3.  Are there any tie-ins between the remote sites that bypass the
central site?  E.g. site1 and site2 both communicate to the central site
via Metro Ethernet, and they also communicate to eachother via DSL.


Answers:
 I have two T1 line to the non-backbone area and both T1s are terminated
to the two different routers on non-backbone area as well as to backbone
area, and I dont want to achieve primary and secondary role, I want to
go for the load sharing kind of scenario. All sites are connected with
the central site.

ABR means Area border router only.

I am attaching one generalized diagram, please look at that one.
Now I want to achieve the load balancing between the traffic going from
R1 to R8, I want to achieve some of the networks on R1 should be
reachable via R2 and some of them via R3 for the traffic coming from the
R8.  assume all links are same. 


regards
Devang Patel


On Fri, Nov 14, 2008 at 9:29 AM, Patrick Darden < darden at armc.org>
wrote:



First, without any details, it sounds like you might be better off with
static routes than with OSPF.  I'm not trying to be patronizing, but you
don't mention many details, and some of the details you omit are the
crucial ones for OSPF.

1.  Do these remote areas have multiple paths to the central area for
failover?  E.g. a 10Mbps Metro Ethernet primary link, and a 1.5Mbps DSL
secondary?
2.  Does the central area have multiple routers for failover?  E.g. a
Cisco 7200 for the incoming Metro Ethernet primary connections, and a
Cisco 3660 for the slower secondary connections?
3.  Are there any tie-ins between the remote sites that bypass the
central site?  E.g. site1 and site2 both communicate to the central site
via Metro Ethernet, and they also communicate to eachother via DSL.

If none of the above are true, then static routes would be better for
you (for the remote area/s in question).  E.g. area1 has multiple paths,
so ospf is warranted; however, area2 has just one path so a static
approach would usually be better.

Your language seems to indicate that OSPF is warranted (area0, area1,
two ABRs).  I am assuming you mean Area Border Router not Associative
Based Routing (vs. OSPF).  I am also assuming this is a non-public
system (internal network, probably a MAN or WAN).
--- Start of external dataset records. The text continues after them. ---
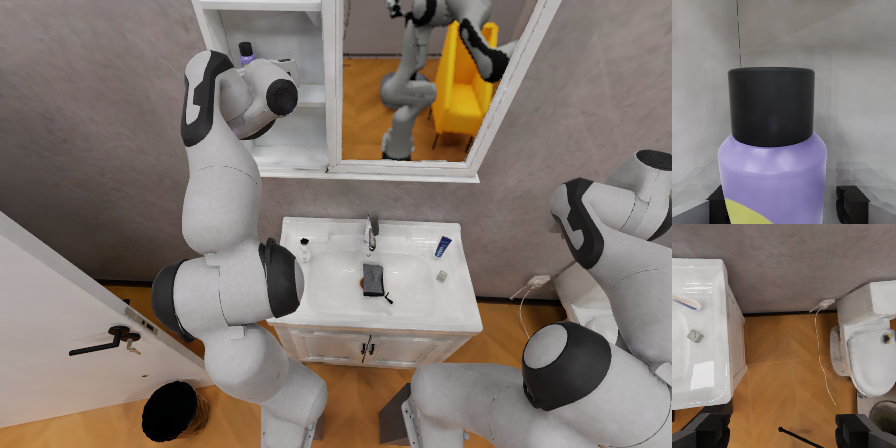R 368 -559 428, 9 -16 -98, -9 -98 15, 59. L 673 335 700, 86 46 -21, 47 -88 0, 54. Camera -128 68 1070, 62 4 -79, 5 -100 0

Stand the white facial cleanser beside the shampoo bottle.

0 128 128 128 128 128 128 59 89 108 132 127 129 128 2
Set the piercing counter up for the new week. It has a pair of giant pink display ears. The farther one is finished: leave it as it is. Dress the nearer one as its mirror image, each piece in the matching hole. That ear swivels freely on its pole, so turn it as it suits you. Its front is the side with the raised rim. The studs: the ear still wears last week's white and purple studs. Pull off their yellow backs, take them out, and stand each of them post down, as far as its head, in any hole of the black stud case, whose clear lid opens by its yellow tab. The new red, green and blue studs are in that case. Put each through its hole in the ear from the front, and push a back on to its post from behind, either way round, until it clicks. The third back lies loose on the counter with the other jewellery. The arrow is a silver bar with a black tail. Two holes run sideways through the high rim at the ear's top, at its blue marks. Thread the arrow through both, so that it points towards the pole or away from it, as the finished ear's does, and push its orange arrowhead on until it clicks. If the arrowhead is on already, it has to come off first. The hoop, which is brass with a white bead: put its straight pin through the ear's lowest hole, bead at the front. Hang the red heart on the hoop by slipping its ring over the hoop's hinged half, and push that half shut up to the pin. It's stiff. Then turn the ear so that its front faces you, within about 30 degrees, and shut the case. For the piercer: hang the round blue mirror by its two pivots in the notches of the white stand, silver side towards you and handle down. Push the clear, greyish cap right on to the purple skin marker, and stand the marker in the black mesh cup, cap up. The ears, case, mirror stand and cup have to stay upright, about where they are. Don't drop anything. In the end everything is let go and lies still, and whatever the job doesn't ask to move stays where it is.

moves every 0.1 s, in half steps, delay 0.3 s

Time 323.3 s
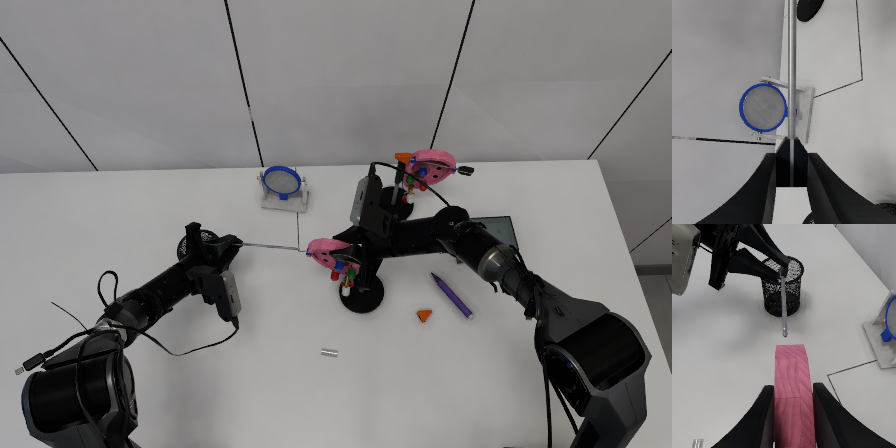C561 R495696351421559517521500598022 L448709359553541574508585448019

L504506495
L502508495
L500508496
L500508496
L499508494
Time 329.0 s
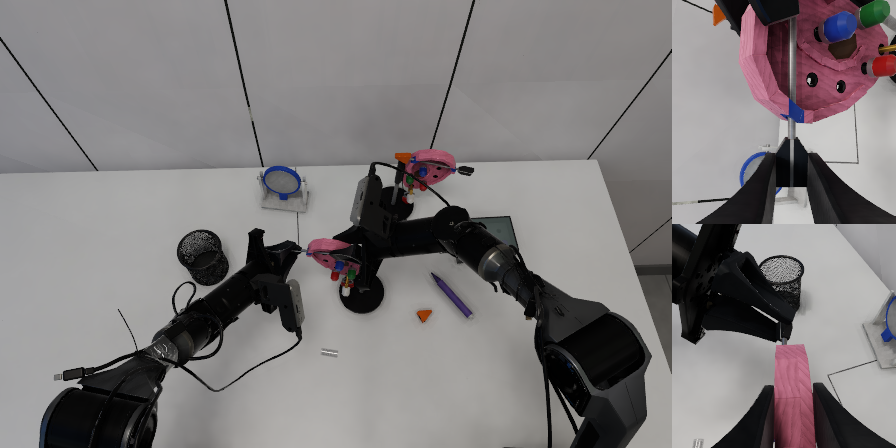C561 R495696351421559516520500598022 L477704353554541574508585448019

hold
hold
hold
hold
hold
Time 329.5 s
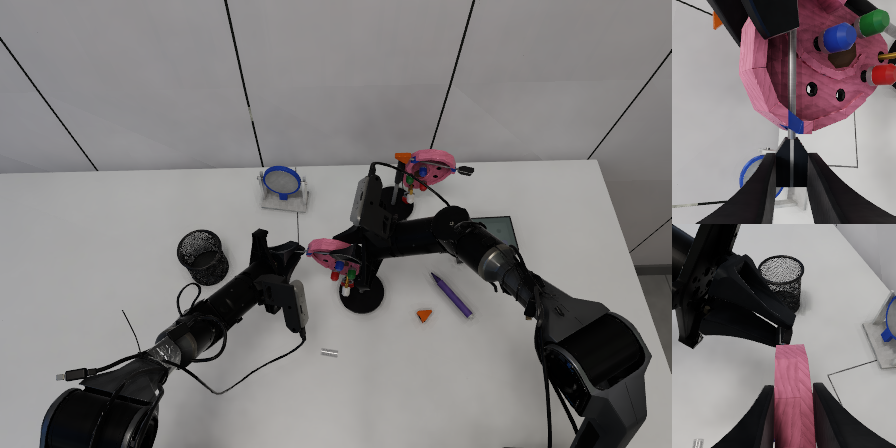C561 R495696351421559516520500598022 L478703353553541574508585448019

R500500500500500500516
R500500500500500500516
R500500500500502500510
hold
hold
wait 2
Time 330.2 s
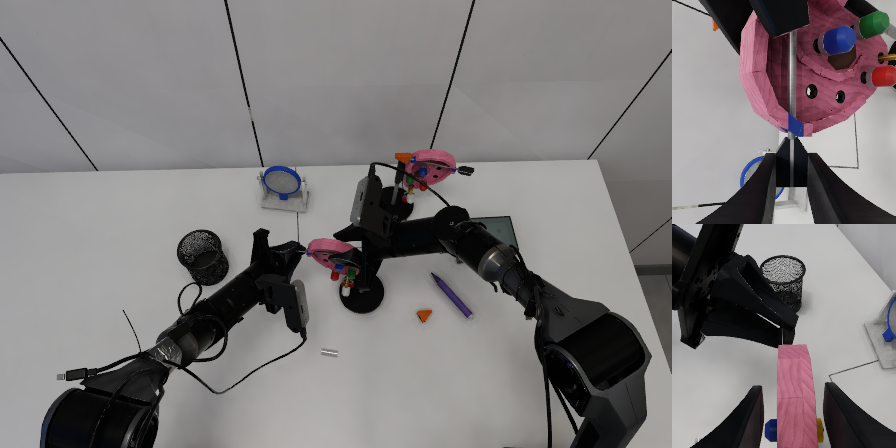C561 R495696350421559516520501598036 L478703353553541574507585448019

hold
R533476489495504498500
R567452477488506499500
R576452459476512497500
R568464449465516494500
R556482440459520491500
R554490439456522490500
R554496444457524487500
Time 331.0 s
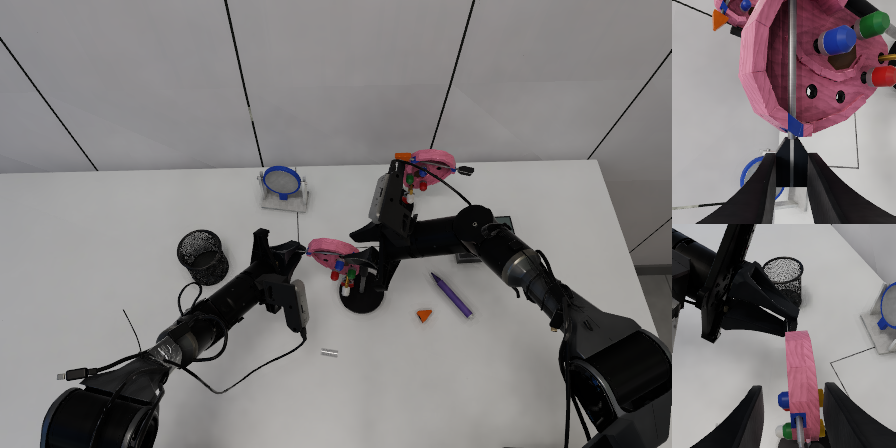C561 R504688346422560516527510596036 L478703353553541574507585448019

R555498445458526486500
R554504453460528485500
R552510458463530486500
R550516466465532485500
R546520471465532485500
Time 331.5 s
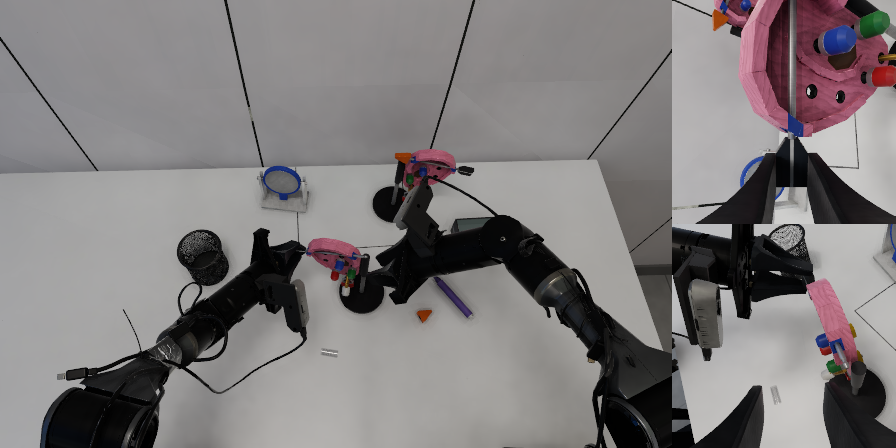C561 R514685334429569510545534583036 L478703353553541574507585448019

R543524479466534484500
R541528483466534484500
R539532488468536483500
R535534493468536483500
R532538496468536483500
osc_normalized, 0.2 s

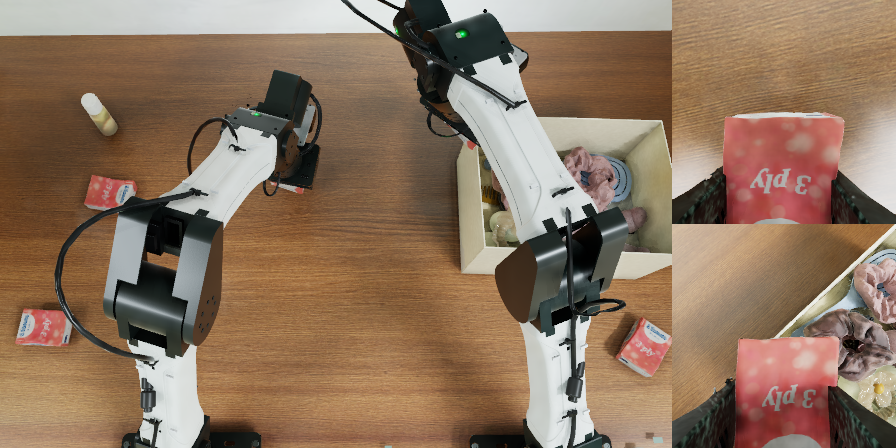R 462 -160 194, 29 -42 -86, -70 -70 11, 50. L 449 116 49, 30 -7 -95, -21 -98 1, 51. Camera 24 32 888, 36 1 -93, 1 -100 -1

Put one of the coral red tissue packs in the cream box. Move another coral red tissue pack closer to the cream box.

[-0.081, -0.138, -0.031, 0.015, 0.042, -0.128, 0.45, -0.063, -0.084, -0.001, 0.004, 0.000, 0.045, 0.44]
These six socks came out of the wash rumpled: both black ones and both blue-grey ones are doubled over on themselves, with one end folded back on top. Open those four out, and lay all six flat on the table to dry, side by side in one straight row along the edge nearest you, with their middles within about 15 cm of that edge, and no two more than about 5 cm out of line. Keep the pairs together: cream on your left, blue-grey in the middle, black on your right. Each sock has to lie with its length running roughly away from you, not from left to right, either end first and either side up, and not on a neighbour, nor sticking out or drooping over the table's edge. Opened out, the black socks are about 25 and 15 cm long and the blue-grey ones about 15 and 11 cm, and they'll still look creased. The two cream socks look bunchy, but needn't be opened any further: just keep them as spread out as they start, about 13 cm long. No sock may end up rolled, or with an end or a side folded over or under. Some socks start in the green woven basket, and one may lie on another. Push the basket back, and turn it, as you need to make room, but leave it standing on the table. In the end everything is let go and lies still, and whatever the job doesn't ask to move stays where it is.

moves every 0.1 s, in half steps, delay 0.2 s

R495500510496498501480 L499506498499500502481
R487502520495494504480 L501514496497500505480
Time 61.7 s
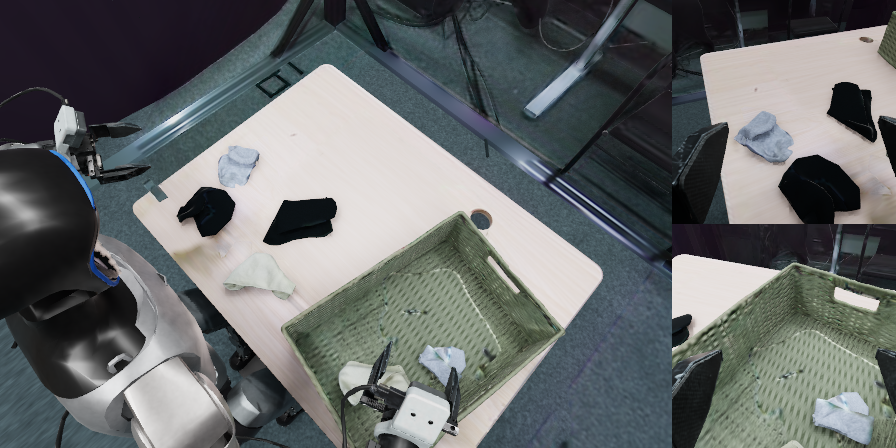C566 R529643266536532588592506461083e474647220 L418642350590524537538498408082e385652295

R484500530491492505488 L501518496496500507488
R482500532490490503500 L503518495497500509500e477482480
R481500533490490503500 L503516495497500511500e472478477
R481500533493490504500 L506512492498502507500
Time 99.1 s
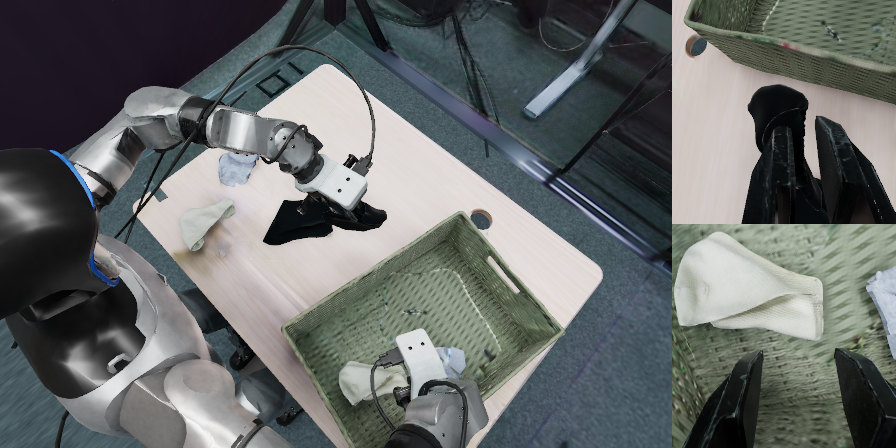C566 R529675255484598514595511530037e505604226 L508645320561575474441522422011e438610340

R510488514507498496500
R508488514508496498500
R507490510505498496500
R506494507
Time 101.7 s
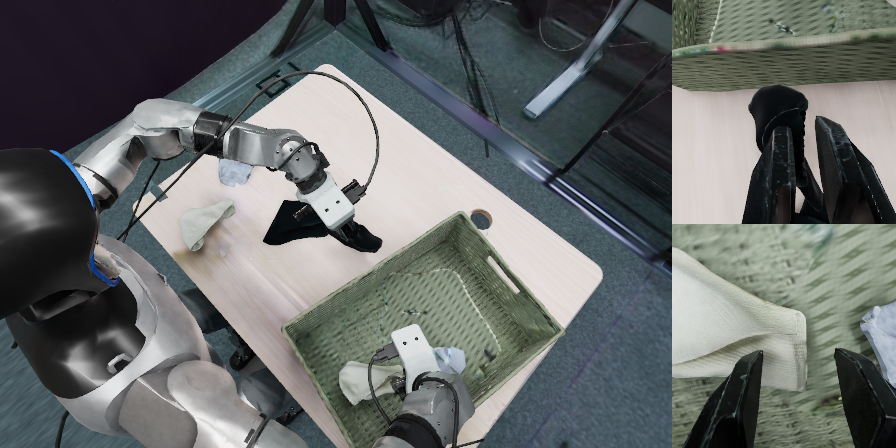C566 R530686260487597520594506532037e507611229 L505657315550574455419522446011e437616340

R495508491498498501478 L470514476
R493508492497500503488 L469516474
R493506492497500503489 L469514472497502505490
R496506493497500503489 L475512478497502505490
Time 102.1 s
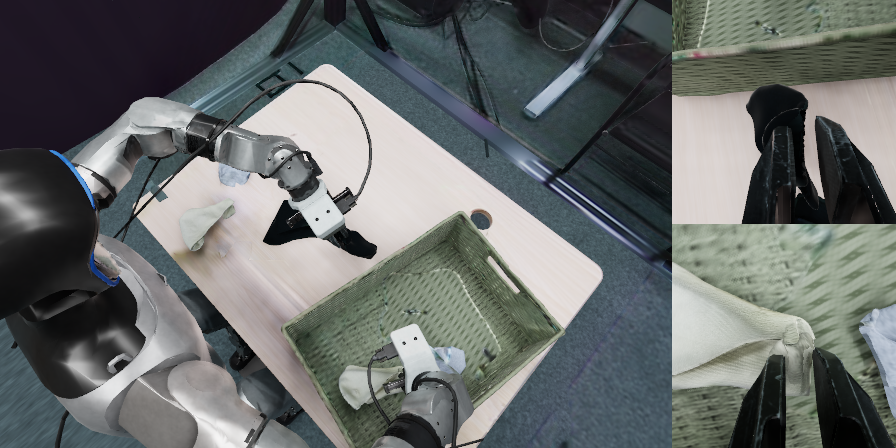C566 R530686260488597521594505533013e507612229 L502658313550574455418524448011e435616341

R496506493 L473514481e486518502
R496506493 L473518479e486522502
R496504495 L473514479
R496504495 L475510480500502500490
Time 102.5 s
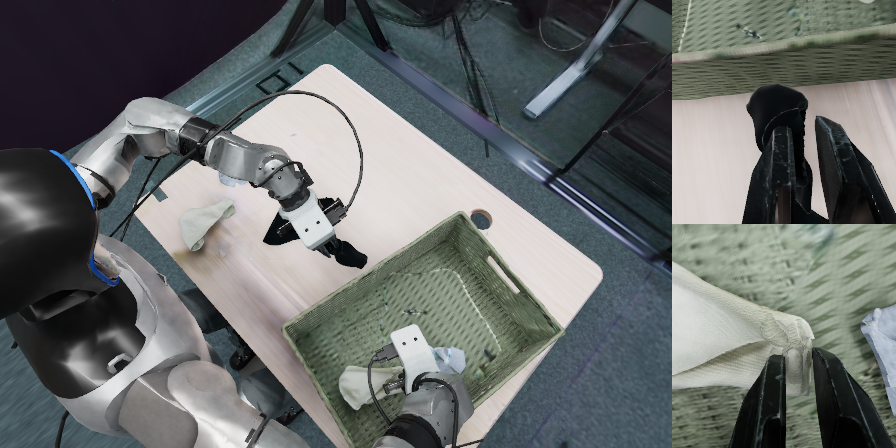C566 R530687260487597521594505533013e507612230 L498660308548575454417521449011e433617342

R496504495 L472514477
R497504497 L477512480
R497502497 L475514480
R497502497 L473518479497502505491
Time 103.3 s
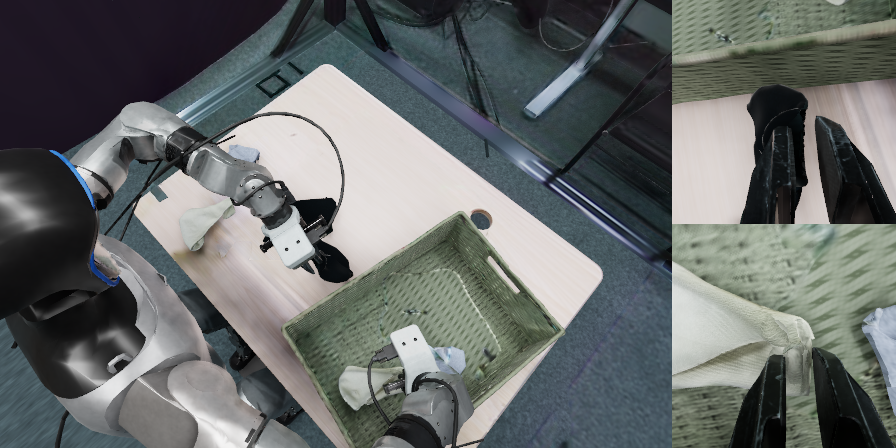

If so, without any further details, I would set it up for
bandwidth/failover.  Weight the paths appropriately.  Keep it as simple
as you can.  OSPF can become a morass.

If you sketch your situation out more, we can be more helpful....
Campus?  MAN?  How public?  Multi-pathed?  Multi-homed?  Multiple
interlinks?  Are there some lines with reliability problems where the
lower bandwidth links are actually preferred?  Do you have any
decentralized concentration points that might have problems due to
multiple remote sites shuttling traffic through it (due to multiple
interlinks)?

--p 


devang patel wrote:


Hi All,

I am not sure is this the good place to ask this question or not!!!

I am looking for feed back on having OSPF multi-area, lets say if you
have
multiple location in nonbackbone areas and those nonbackbone areas are
connected with the one backbone area. For example: OSPF AREA1 has the
connectivity to OSPF AREA0 using two ABR, so what is the optimum way to
achieve the load balancing or load sharing for traffic entering or
leaving
the area, what are the possible way to configure it?